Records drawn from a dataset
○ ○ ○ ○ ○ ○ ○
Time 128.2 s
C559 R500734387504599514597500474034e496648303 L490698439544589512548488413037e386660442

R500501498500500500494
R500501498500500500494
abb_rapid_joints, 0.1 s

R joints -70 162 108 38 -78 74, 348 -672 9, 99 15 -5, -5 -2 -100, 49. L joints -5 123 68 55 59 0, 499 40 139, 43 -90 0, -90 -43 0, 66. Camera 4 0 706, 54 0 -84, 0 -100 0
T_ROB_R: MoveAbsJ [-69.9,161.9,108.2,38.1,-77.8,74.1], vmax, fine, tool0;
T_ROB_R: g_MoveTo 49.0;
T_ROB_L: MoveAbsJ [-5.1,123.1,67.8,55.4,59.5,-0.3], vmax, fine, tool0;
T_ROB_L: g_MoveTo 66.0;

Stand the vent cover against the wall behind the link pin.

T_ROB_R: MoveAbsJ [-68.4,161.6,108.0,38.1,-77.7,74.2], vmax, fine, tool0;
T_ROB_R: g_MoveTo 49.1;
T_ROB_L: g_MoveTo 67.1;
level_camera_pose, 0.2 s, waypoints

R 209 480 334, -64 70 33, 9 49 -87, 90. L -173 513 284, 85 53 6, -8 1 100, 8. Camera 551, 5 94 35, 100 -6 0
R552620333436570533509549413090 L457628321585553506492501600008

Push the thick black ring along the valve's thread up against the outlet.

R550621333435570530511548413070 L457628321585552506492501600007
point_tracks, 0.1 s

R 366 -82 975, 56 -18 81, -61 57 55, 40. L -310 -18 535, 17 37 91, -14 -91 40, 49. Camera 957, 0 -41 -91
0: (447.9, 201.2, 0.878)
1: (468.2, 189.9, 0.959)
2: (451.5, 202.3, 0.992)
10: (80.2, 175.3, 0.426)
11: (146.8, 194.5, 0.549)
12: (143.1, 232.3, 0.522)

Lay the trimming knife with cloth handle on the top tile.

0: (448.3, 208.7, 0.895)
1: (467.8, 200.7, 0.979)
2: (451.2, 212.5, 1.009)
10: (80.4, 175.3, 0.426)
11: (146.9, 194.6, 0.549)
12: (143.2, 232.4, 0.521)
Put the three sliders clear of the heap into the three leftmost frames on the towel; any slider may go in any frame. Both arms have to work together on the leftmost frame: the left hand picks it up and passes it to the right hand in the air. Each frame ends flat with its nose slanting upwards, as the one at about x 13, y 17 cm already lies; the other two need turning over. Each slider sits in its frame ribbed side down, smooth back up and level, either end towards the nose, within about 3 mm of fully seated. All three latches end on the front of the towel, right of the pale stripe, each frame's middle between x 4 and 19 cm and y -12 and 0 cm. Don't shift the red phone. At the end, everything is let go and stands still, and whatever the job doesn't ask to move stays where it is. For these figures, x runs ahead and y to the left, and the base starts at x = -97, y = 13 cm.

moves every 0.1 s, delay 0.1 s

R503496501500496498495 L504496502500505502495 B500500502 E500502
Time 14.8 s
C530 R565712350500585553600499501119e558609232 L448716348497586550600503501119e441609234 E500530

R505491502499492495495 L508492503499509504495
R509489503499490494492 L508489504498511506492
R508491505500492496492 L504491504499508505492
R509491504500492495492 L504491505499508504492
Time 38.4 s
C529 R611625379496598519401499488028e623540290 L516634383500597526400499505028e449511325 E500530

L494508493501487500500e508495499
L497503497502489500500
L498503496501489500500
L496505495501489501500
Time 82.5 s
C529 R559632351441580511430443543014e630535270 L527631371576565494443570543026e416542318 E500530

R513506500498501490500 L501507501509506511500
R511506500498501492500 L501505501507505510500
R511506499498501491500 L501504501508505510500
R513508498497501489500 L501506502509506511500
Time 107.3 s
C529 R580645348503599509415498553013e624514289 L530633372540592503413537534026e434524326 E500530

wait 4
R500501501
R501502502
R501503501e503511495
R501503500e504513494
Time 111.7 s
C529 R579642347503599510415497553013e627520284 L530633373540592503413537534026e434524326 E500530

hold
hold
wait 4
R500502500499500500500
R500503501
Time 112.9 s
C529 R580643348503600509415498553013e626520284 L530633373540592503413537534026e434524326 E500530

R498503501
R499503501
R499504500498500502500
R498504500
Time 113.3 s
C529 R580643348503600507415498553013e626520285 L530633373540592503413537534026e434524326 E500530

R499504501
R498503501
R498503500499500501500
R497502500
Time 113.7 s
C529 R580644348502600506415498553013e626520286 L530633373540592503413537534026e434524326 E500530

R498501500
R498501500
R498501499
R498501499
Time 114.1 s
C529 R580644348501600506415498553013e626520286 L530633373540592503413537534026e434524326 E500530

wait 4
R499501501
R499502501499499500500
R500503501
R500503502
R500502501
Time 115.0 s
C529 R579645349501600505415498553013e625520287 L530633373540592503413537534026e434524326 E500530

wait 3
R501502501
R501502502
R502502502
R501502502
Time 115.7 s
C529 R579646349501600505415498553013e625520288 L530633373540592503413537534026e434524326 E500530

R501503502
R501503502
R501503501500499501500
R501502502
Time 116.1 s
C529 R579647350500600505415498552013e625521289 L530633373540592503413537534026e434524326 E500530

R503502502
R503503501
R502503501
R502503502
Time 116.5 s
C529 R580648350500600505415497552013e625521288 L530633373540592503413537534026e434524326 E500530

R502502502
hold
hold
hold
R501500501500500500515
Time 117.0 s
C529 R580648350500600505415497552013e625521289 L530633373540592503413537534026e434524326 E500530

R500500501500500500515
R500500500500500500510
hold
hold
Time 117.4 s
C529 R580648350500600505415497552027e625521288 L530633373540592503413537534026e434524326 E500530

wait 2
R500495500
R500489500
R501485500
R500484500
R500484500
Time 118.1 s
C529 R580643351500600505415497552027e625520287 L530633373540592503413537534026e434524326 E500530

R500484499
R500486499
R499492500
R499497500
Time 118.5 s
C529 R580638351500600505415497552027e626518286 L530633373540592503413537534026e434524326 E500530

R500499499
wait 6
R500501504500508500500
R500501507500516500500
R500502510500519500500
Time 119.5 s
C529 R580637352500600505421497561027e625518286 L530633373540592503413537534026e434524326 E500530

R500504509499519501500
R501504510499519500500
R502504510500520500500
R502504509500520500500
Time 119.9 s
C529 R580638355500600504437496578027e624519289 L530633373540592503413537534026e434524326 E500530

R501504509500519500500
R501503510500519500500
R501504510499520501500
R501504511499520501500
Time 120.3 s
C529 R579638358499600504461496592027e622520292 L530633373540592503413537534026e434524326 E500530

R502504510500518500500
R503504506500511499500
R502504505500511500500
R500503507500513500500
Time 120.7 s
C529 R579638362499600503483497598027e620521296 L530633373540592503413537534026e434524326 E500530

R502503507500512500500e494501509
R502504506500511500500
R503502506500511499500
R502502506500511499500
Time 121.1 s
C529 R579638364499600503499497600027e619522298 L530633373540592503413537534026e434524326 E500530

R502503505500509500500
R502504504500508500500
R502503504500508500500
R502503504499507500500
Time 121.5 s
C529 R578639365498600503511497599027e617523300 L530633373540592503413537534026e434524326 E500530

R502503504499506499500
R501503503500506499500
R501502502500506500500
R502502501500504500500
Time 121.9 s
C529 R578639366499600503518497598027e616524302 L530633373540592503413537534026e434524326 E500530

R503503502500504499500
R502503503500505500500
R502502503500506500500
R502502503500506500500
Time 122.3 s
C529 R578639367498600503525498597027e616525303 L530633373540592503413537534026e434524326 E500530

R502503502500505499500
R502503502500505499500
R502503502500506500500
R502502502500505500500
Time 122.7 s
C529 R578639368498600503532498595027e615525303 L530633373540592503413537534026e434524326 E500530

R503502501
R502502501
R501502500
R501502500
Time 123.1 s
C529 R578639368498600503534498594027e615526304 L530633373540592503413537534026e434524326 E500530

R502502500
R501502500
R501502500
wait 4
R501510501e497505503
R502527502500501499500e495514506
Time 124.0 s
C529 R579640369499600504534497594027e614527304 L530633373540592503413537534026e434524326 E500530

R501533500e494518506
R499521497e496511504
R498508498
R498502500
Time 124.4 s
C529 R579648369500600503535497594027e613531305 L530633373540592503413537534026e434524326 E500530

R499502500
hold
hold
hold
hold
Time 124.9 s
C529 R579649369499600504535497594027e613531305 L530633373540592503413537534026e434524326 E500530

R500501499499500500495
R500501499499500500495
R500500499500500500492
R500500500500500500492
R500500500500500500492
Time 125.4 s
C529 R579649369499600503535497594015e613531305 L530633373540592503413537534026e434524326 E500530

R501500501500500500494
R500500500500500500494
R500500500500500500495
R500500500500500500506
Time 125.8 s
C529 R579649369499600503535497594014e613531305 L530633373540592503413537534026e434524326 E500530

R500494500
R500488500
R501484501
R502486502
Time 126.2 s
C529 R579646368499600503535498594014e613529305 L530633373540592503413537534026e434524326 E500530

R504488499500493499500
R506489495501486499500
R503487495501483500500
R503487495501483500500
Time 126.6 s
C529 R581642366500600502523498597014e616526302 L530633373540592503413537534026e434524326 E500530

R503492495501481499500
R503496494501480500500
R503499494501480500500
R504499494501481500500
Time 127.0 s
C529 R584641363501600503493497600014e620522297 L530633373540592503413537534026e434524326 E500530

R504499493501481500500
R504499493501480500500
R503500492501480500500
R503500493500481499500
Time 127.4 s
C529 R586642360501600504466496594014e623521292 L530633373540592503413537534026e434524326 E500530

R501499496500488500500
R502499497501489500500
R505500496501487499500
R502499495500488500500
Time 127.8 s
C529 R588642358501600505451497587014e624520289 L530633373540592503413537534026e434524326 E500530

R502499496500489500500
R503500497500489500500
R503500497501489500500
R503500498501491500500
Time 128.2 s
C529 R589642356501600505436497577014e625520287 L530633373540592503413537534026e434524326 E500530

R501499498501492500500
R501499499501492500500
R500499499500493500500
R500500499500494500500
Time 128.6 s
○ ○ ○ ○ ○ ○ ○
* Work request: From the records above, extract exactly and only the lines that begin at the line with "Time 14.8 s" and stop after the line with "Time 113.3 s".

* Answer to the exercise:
Time 14.8 s
C530 R565712350500585553600499501119e558609232 L448716348497586550600503501119e441609234 E500530

R505491502499492495495 L508492503499509504495
R509489503499490494492 L508489504498511506492
R508491505500492496492 L504491504499508505492
R509491504500492495492 L504491505499508504492
Time 38.4 s
C529 R611625379496598519401499488028e623540290 L516634383500597526400499505028e449511325 E500530

L494508493501487500500e508495499
L497503497502489500500
L498503496501489500500
L496505495501489501500
Time 82.5 s
C529 R559632351441580511430443543014e630535270 L527631371576565494443570543026e416542318 E500530

R513506500498501490500 L501507501509506511500
R511506500498501492500 L501505501507505510500
R511506499498501491500 L501504501508505510500
R513508498497501489500 L501506502509506511500
Time 107.3 s
C529 R580645348503599509415498553013e624514289 L530633372540592503413537534026e434524326 E500530

wait 4
R500501501
R501502502
R501503501e503511495
R501503500e504513494
Time 111.7 s
C529 R579642347503599510415497553013e627520284 L530633373540592503413537534026e434524326 E500530

hold
hold
wait 4
R500502500499500500500
R500503501
Time 112.9 s
C529 R580643348503600509415498553013e626520284 L530633373540592503413537534026e434524326 E500530

R498503501
R499503501
R499504500498500502500
R498504500
Time 113.3 s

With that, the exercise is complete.